ANd there are 1000+ ''anon_inode:[eventpoll]' and 600+ 'socket' opened.

For epoll is related with PubSub, for socket it related with DBConnector, however the python object count is normal.

Also following test code also show similer issue: from swsscommon.swsscommon import SonicDBConfig SonicDBConfig.load_sonic_global_db_config() SonicDBConfig.get_ns_list() from swsscommon.swsscommon import SonicV2Connector db = SonicV2Connector(use_unix_socket_path=True, namespace='') db.connect("CONFIG_DB") db.get_redis_client("CONFIG_DB") db.connect("CONFIG_DB") db.get_redis_client("CONFIG_DB") client = db.get_redis_client("CONFIG_DB") client.pubsub() <== run multiple times the epool keeps increase but PubSub object destoryed

So, consider about the C++ object not destoryed by SWIG generated code. will add log to confirm this.

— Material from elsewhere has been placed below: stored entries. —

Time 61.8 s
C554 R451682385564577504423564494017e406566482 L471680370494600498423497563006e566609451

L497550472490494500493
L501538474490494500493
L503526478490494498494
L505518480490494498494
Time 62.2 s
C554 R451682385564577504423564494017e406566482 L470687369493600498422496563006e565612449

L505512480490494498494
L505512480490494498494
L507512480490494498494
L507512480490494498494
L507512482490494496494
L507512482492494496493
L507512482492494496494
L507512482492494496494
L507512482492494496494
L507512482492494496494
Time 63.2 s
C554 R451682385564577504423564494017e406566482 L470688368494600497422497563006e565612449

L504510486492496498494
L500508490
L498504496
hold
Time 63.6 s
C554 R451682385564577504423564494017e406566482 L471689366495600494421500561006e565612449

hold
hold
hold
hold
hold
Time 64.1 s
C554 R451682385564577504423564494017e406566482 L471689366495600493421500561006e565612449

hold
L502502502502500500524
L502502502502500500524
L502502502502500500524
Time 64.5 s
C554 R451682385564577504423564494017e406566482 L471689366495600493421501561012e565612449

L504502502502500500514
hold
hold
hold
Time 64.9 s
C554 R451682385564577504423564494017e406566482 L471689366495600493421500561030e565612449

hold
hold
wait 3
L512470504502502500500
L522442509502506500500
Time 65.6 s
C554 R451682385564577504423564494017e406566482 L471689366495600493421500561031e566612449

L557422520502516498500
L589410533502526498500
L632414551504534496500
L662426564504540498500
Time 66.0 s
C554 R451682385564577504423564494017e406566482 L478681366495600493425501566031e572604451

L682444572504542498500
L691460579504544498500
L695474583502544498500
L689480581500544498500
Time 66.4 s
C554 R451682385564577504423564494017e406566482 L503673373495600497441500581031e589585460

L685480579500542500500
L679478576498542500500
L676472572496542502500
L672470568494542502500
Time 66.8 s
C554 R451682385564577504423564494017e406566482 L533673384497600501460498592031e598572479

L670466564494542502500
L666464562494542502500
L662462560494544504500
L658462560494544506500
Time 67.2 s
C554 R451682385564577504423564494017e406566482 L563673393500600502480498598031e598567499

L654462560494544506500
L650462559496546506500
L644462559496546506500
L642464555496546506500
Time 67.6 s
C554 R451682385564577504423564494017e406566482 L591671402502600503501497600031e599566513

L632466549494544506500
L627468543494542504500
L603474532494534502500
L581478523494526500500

liuh-80 commented 2 years ago

This issue is because some method which return new object need declare as %newobject in SWIG: https://www.swig.org/Doc4.0/SWIGDocumentation.html#Customization_ownership

Verifyed on local devbox, will submit PR and validate if the fix can work with chassis

liuh-80 commented 2 years ago

The issue can be reproduce with following code: from swsscommon.swsscommon import SonicDBConfig from swsscommon.swsscommon import SonicV2Connector import gc

SonicDBConfig.load_sonic_global_db_config() SonicDBConfig.get_ns_list() db = SonicV2Connector(use_unix_socket_path=True, namespace='') db.connect("CONFIG_DB") db.get_redis_client("CONFIG_DB") client = db.get_redis_client("CONFIG_DB") client.pubsub() client.pubsub() client.pubsub() client.newConnector(0) client.newConnector(0) client.newConnector(0)

gc.collect()

And there will be 3 epoll and 4 socket opened in python. After fix this issue, ther will only 1 socket opened.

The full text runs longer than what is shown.